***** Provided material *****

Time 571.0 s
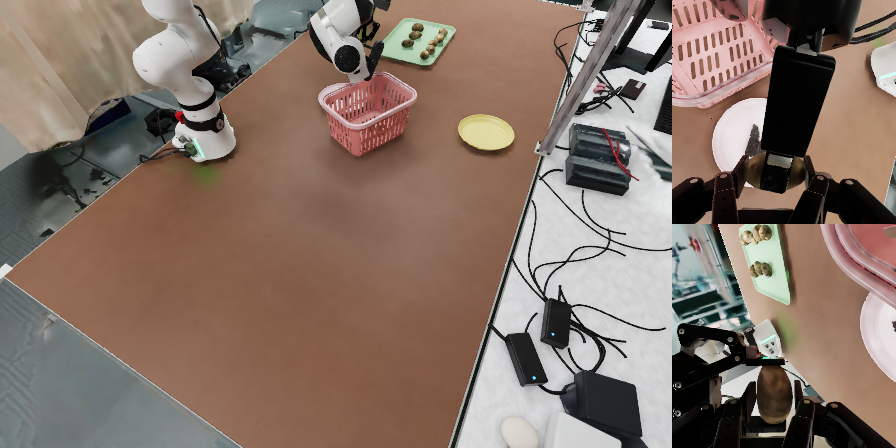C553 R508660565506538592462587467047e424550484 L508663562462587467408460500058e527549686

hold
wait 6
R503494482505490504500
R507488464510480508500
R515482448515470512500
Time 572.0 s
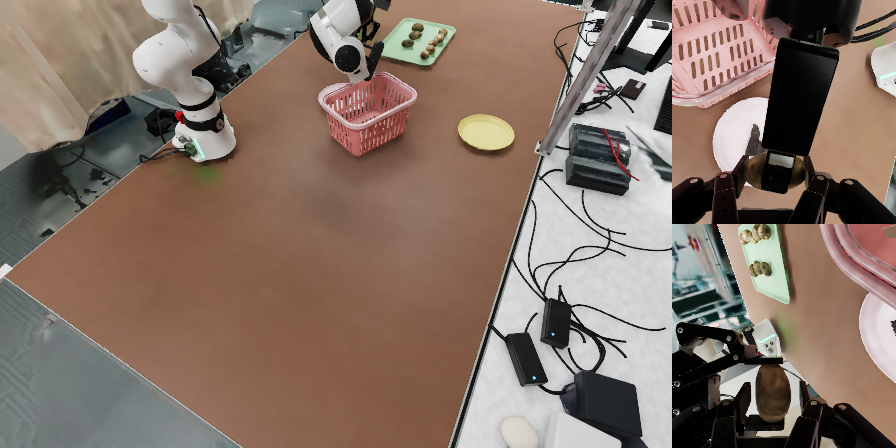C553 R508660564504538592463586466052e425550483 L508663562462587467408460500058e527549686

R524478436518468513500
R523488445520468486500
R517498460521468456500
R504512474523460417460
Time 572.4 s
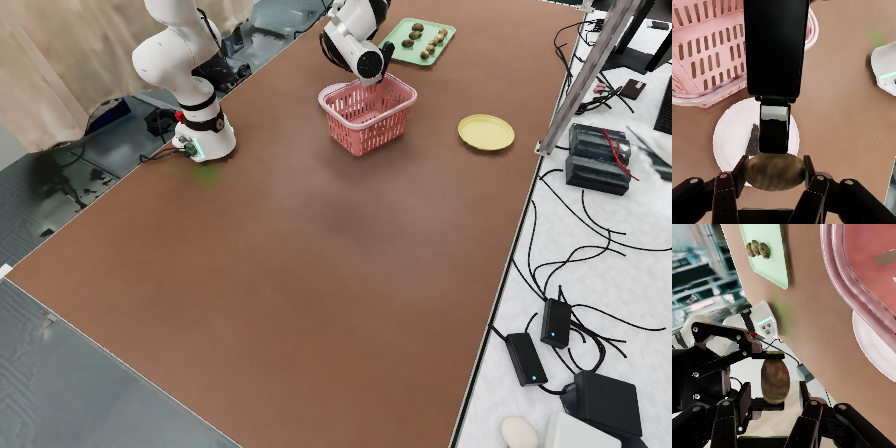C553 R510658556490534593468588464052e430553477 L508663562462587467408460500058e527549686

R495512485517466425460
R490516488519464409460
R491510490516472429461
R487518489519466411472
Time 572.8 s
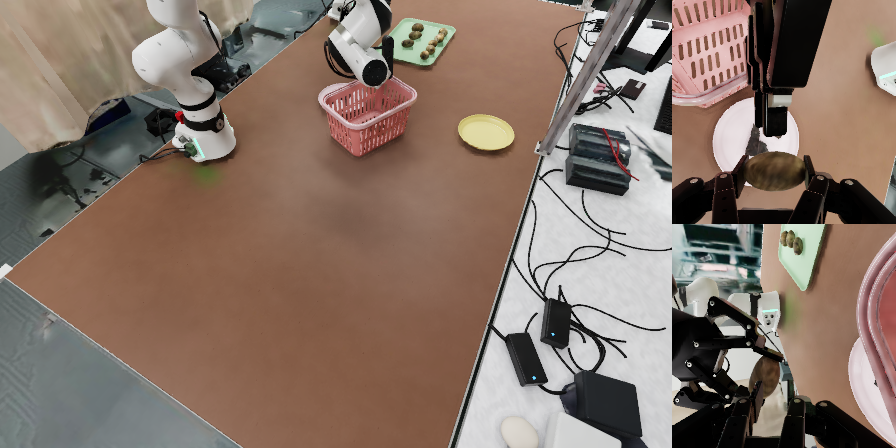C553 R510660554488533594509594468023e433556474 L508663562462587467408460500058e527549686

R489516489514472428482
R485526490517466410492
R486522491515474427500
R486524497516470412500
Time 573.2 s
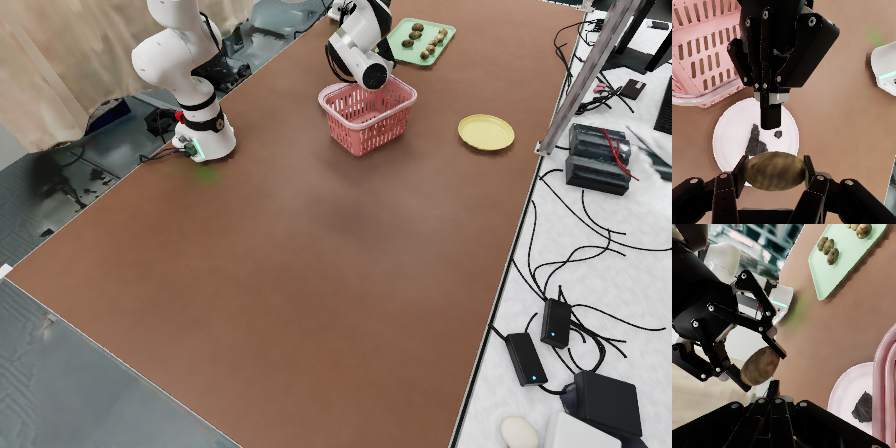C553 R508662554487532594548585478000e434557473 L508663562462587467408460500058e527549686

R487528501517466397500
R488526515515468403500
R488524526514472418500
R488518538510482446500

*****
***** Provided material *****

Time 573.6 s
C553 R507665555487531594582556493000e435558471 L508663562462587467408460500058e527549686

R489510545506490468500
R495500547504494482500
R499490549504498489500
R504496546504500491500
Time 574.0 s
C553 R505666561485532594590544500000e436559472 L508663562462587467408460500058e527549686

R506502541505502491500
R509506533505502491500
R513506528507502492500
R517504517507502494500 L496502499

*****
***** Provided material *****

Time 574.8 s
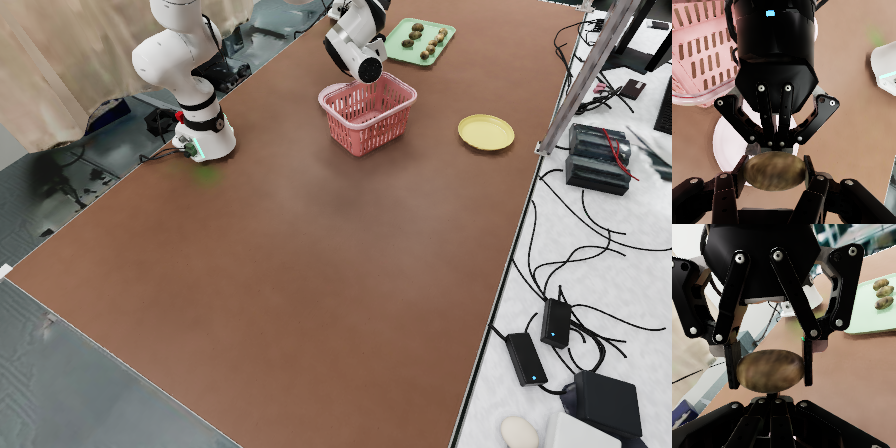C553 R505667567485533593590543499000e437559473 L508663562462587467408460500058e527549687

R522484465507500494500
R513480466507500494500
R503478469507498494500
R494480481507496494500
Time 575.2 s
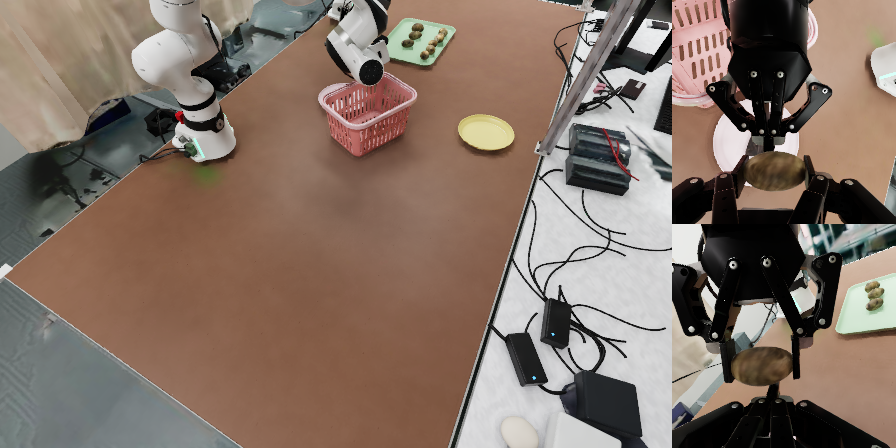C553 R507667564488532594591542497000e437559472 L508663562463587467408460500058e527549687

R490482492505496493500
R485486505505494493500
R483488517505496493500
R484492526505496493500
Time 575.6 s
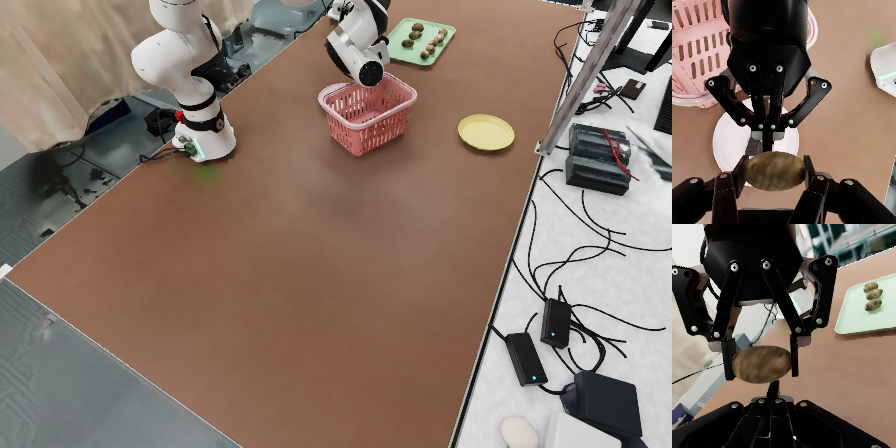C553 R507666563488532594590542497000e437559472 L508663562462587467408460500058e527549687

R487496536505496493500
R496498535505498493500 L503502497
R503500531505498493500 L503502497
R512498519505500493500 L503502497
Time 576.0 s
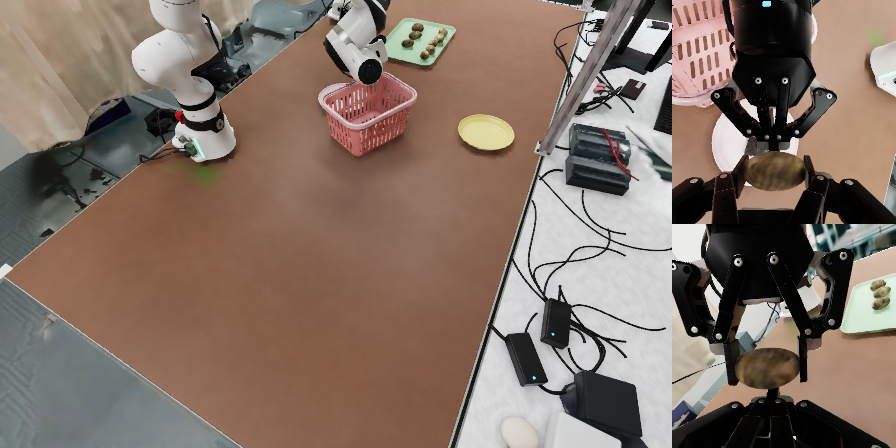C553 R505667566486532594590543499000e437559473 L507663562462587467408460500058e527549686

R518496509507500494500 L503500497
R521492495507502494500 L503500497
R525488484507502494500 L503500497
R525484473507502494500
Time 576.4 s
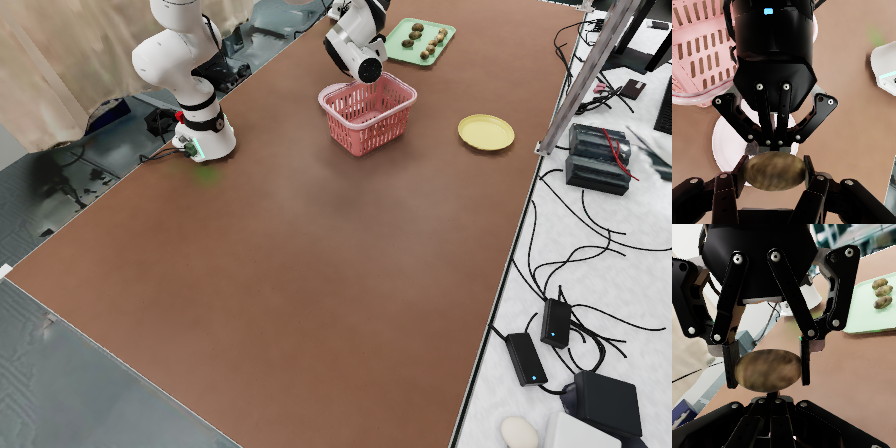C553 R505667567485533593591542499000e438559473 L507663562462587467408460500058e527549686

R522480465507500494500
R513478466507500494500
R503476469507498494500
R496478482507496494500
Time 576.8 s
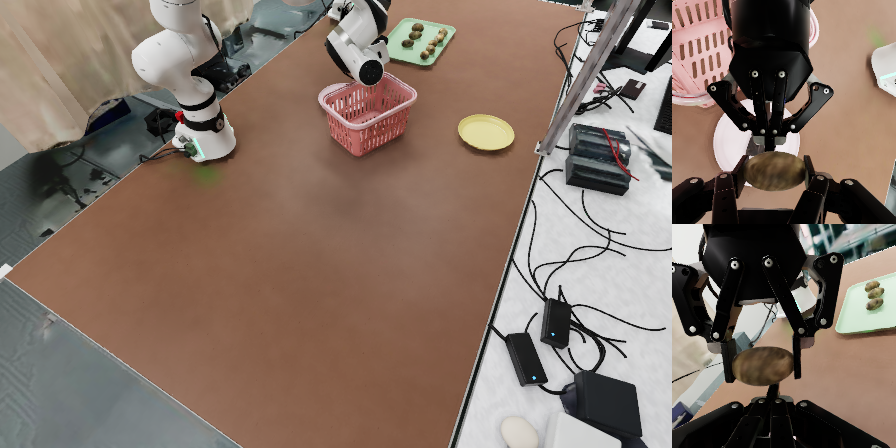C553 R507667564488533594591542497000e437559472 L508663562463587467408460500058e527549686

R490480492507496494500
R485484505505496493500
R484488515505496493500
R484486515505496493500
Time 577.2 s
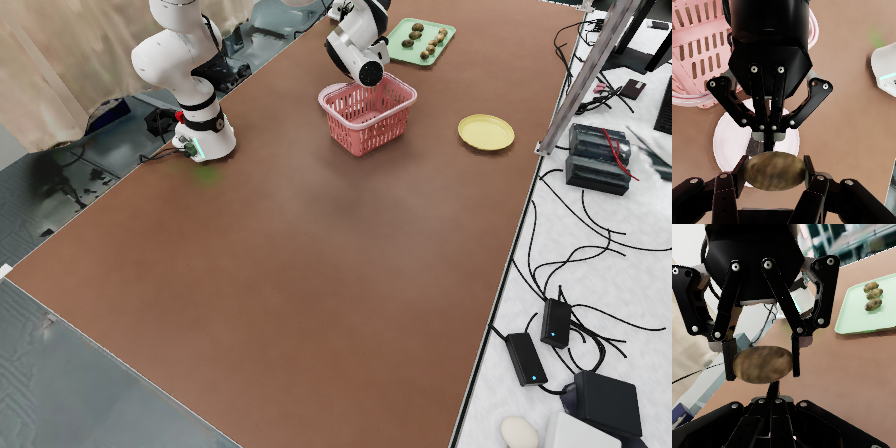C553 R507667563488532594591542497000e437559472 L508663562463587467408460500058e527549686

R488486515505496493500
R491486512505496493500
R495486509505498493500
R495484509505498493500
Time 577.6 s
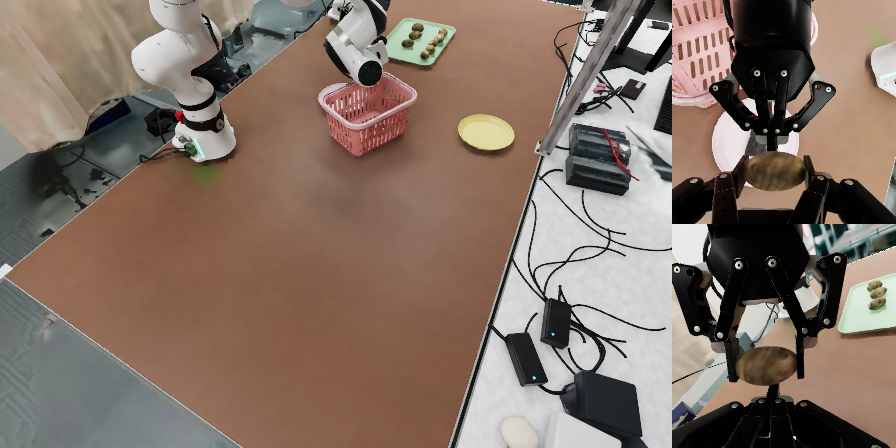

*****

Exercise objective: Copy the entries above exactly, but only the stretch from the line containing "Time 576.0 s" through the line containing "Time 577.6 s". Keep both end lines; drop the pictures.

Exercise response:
Time 576.0 s
C553 R505667566486532594590543499000e437559473 L507663562462587467408460500058e527549686

R518496509507500494500 L503500497
R521492495507502494500 L503500497
R525488484507502494500 L503500497
R525484473507502494500
Time 576.4 s
C553 R505667567485533593591542499000e438559473 L507663562462587467408460500058e527549686

R522480465507500494500
R513478466507500494500
R503476469507498494500
R496478482507496494500
Time 576.8 s
C553 R507667564488533594591542497000e437559472 L508663562463587467408460500058e527549686

R490480492507496494500
R485484505505496493500
R484488515505496493500
R484486515505496493500
Time 577.2 s
C553 R507667563488532594591542497000e437559472 L508663562463587467408460500058e527549686

R488486515505496493500
R491486512505496493500
R495486509505498493500
R495484509505498493500
Time 577.6 s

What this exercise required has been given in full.